Camping & Survival

Survival Saturday: Starting a Fire

quail on the stick grilled in the fire. delicious forest picnic. bushcraft concept

Have you ever been out camping with your city friends and someone started the campfire with lighter fluid and newspaper. Seems like cheating doesn’t it? What if you find yourself lost in the woods on a hiking trip gone wrong and it is getting cold. Not cold like your kitchen floor in the morning cold, more like the Eskimos have already given up and gone inside cold. You need to start a fire to stay warm and survive through the night. A roaring fire has several uses in the woods at night. It can scare away potential predators, and can offer some sanity in an otherwise stressful situation. You can cook your food or just relax and warm up your body. There are tons of ways to get a fire going, some more difficult than others. With a little knowledge and willpower, anyone can sleep comfortably next to a roaring flame.

Lighter or Matches

If you are a smoker, you are in luck. A .75-cent cigarette lighter is a cheap and effective tool to get a fire going. It is not however, the only way. Let’s say you dropped your lighter in the creek and it is water-logged, or maybe the wind is blowing so hard that you can’t get the thing to light. You need some options, so here are just a few ways to turn wood into smoke and heat. Matches can obviously work pretty well. If you are going to rely on matches however, I would suggest going with the waterproof, strike anywhere variety. The only downside is even with a box of matches, you only have a limited number of them on hand, so it would be a good idea to keep your fire going through the following day, just in case. As long as you still have red embers, you can easily bring a fire back to life.

Bow and Drill

Ah yes, for the absolute manliest way to build a fire, there is the old bow and drill method. This is an ancient method of starting fire without matches or a lighter. It uses friction to generate heat. The heat eventually produces an ember in the burnt sawdust. The ember is tiny, smaller than the head of a cigarette, and fragile. Once you form the ember, you carefully place it into a “tinder bundle” (a bird’s type nest of stringy, fluffy, and combustible material). Once the ember is in the tinder bundle, you can then carefully nurture and coax it into flame. Once the tinder bundle bursts into flame, you can then place it into the fire lay. All you need to start with is a shoestring and a small knife or sharp stone, and you can have a roaring fire going in no time. In my opinion however, if you are resorting to building a fire with this ancient method, you screwed up by not preparing yourself with the right equipment.

Fire starter tools

A fire starter probably the best thing to keep in your bug out bag, these kits work for thousands of uses and they work well. There are a myriad of choices here, and they all work. I keep a magnesium bar on my keychain for just such an occasion. I actually find this method easier than matches sometimes, since magnesium doesn’t care if it is wet outside.

Other Options

A magnifying glass might be a good idea in a pinch; the major downside is of course it requires direct sunlight to work. If you are trying to start a fire at night or evening and all you have is a stupid little magnifying glass, you are in for a cold night. Did you know that you can start a fire with a water balloon? It works on the same principle as the magnifying glass method. You simply hold a clear water balloon a couple of inches from your target and wait. It doesn’t work quite as well as a magnifying glass, but it does get the job done. Starting a fire with a beer can and a chocolate bar is also possible. I haven’t tried this one, but I’d be curious to know how well it works. You simply use the chocolate bar like car wax, and polish the bottom of the can until it shines. An old rag, sock, or t-shirt would work fine for this. Once the bottom of the can is super shiny, and I understand this takes a while, you can reflect the sun’s rays like a mirror, a voilà, flame city! If you are lucky enough to have a 9-volt batter and some steel wool, you could have an instant fire in no time. It is super easy and fast, this actually works even when it is fairly wet outside.

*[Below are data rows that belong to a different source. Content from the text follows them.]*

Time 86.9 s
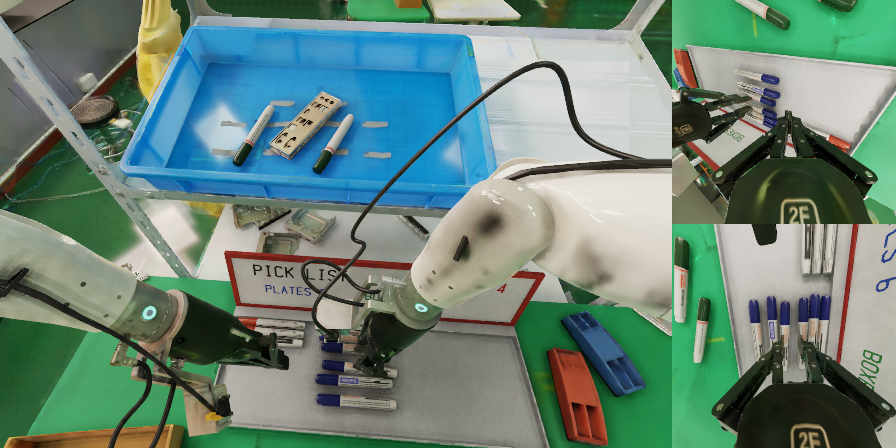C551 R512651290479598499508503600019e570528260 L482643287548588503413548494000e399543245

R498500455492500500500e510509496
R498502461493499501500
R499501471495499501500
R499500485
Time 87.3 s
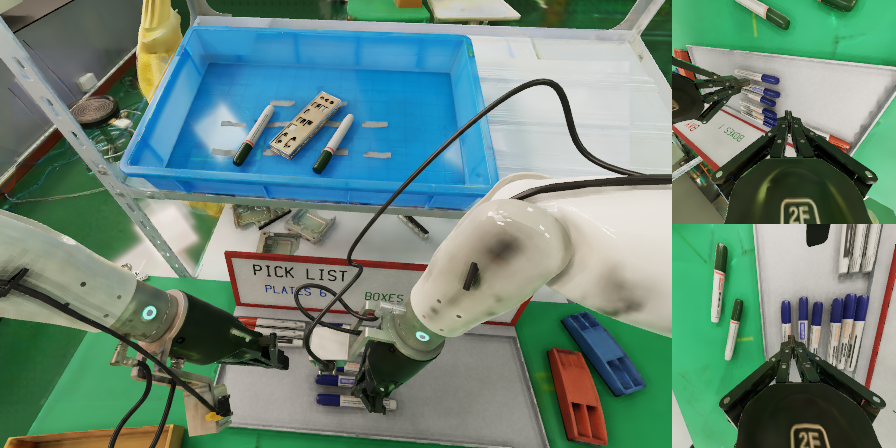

A fire is far easier to build today than it was in prehistoric times, but they are no less useful. Be creative with your fire building, and be sure to select the proper kindling. I understand Fritos have enough oil in them to work well for kindling. Things like pocket and dryer lint ignite extremely fast. Growing up in east Texas, I always used dried pine for kindling. That stuff burns like rocket fuel. Do you have any creative ways to build a flame? Comment below and let us know, maybe we can try it out on the next company camp out!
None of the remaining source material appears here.